Step 4 — Verify connections and prove compliance
Verification requires logging and periodic testing. Centralize logs (syslog, Windows Event Forwarding, or a cloud log service) and analyze outbound flows with a SIEM or lightweight aggregator (Splunk, AlienVault OSSIM, Elastic Stack). Periodically run the following checks: verify active VPN sessions and their source IPs, review the list of SSH public keys on critical servers, scan for open management ports from the internet, and validate vendor accounts in IAM for last-used timestamps and MFA status. Keep evidence: screenshots of ACLs, firewall rule exports, logs showing vendor connections, and vendor attestation forms to satisfy auditors.
Step 5 — Operationalize policy and vendor controls
Create a written access policy tied to your inventory: require a change control ticket for any new third-party access, require a documented business justification, set expiration dates on access, and require vendor-signed rules of engagement (ROE) that specify approved IPs, approved tools, session recording, and incident notification timelines. For small teams, enforce this via a simple ticketing workflow (Jira, ServiceNow, or even a dedicated spreadsheet + email approvals) and automate expirations by using time-limited credentials where possible.
Risks and consequences of failing to restrict third-party connections
Failing to map, verify, and restrict vendor connections increases the risk of data exfiltration, ransomware spread via MSP tools, lateral movement into FCI systems, and supply-chain compromise — all of which can lead to contract termination, reporting obligations under FAR 52.204-21, financial loss, and reputational damage.
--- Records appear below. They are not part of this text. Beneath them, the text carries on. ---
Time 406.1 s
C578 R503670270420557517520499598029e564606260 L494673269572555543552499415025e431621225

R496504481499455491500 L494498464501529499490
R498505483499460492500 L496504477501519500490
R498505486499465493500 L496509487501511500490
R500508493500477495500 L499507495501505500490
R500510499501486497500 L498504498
Small businesses are particularly vulnerable because vendors often reuse credentials or have weaker security postures; without segmentation and monitoring, one vendor compromise can become a breach of your FCI.
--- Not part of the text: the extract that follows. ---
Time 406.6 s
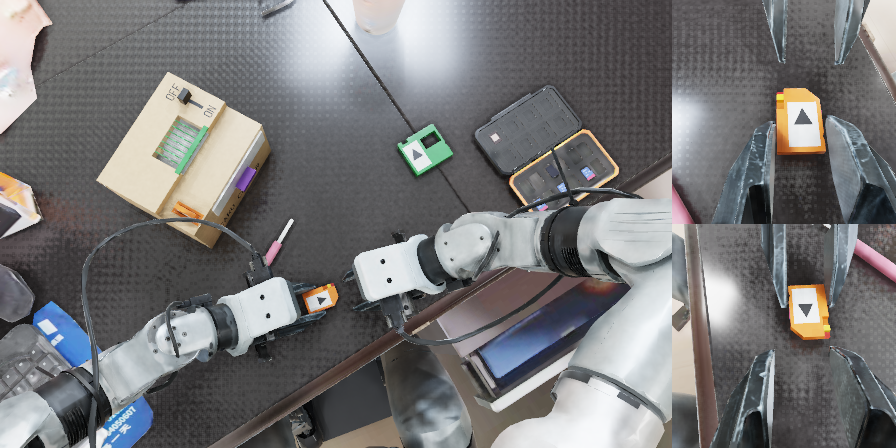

Summary: meet AC.L1-B.1.III by discovering and documenting all third-party connections, mapping them to trust boundaries, enforcing technical restrictions with VLANs/ACLs/MFA/jump hosts, verifying access with centralized logging and audits, and operationalizing those steps with documented policies and vendor agreements — practical, low-cost tools (Nmap, NetBox/phpIPAM, pfSense/OPNsense, WireGuard/OpenVPN, Wazuh/osquery, and a simple SIEM or log aggregator) let small businesses create auditable controls to satisfy FAR 52.204-21 and CMMC Level 1 while reducing real-world risk.